A questão é bem percebida por Martinelli e Schmitt de Bem:
“Acrescenta-se verdadeira violação ao princípio da proporcionalidade na cominação das penas aos atos preparatórios. Na lei não há preceito que regule tratamento punitivo diverso à tentativa. Logo, aplica-se a regra geral contida no Código Penal (art. 12). Com efeito, a tentativa de qualquer das condutas conjugadas (§ 1º com o caput do art. 2º) poderão ser punidas de forma mais branda que um mero ato preparatório dessa mesma ação. Veja-se que o máximo de diminuição de pena pela tentativa corresponde a dois terços, ao passo que a redução pela prática de atos preparatórios é, no máximo, de metade. Tal interpretação parece uma afronta ao princípio da proporcionalidade”. 1
Sem adentrar à questão da legitimidade ou não de punição de atos preparatórios como medida preventiva de Direito Penal, fato é que não há como negar a inconstitucionalidade do dispositivo no que diz respeito à cominação de penas, pois que a afronta à proporcionalidade é límpida.
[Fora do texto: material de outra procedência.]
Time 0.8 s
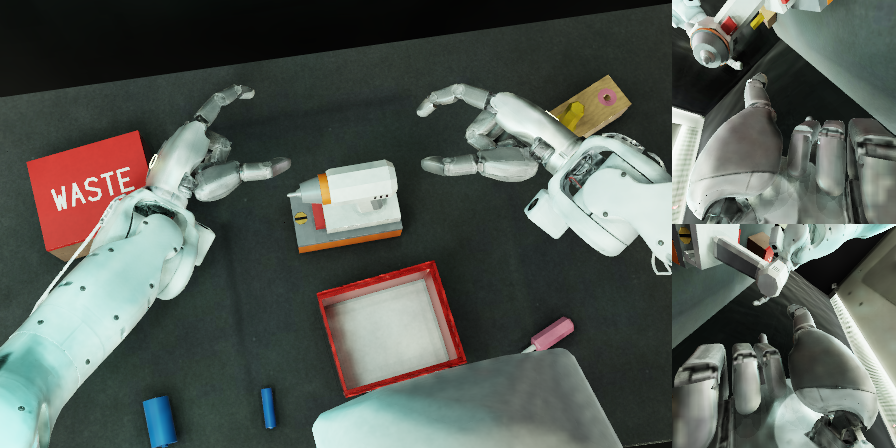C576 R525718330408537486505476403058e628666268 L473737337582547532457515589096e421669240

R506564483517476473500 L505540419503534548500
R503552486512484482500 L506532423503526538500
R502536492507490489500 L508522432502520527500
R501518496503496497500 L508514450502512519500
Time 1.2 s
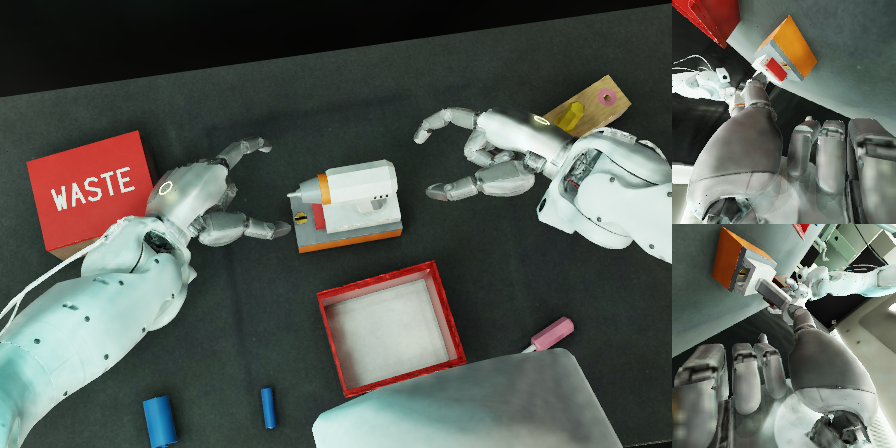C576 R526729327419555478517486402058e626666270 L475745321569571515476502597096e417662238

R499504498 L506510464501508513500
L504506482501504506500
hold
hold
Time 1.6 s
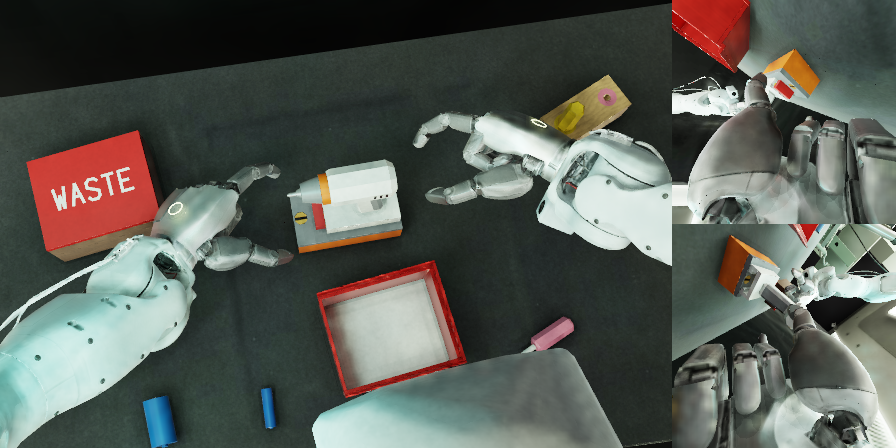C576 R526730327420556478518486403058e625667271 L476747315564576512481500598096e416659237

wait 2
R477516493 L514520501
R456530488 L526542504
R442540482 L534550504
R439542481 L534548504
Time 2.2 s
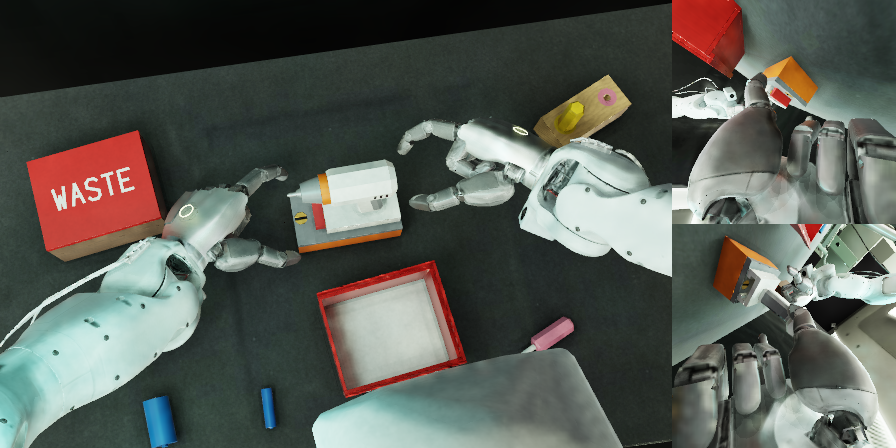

Resta então tentar acomodar a situação à proporcionalidade e o único caminho que se enxerga é a completa desconsideração da regra de diminuição de pena contida no artigo 5º da Lei 13.260/16, aplicando a redução de acordo com o disposto no artigo 14, Parágrafo Único, CP. Mais que isso, considerando que ali (no artigo 14, II e Parágrafo Único, CP) se trata de tentativa (já atos executórios), até mesmo a equiparação violaria a proporcionalidade. Não se pode tratar atos preparatórios igualmente a atos executórios, a diferença de gravidade impõe diferença de tratamentos. Assim sendo, o ideal seria que no caso dos atos preparatórios a redução aplicada fosse sempre e invariavelmente a máxima contida na regulação da tentativa na Parte Geral do Código Penal, ou seja, dois terços.
Esse ajuste à proporcionalidade já foi levado a efeito de forma semelhante no caso do exagero punitivo do crime de falsificação de produtos terapêuticos e medicinais (artigo 273, § 1º, CP) em cotejo com a reprimenda prevista para o Tráfico de Drogas (artigo 33 da Lei 11.343/06). No caso a primeira pena é muito maior do que a segunda, o que certamente não se justifica. Assim sendo, os tribunais e a doutrina vêm apontando a aplicação da pena do tráfico, visando adequar a situação ao Princípio da Proporcionalidade. 2
Não obstante, o ideal seria que a Lei 13.260/16 houvesse disposto de maneira a levar em consideração o ordenamento jurídico brasileiro de forma sistemática, atentando para a existência de regra para a punição da tentativa no Código Penal e adequando o “quantum” da diminuição do seu artigo 5º de acordo com a proporcionalidade necessária.
REFERÊNCIAS
GRECO, Rogério. Código Penal Comentado. 7ª ed. Niterói: Impetus, 2013.
MARTINELLI, João Paulo Orsini, BEM, Leonardo Shmitt de. Os atos preparatórios na nova Lei “Antiterrorismo”. Boletim IBCCrim. n. 284, jul. p. 11 – 12, 2016.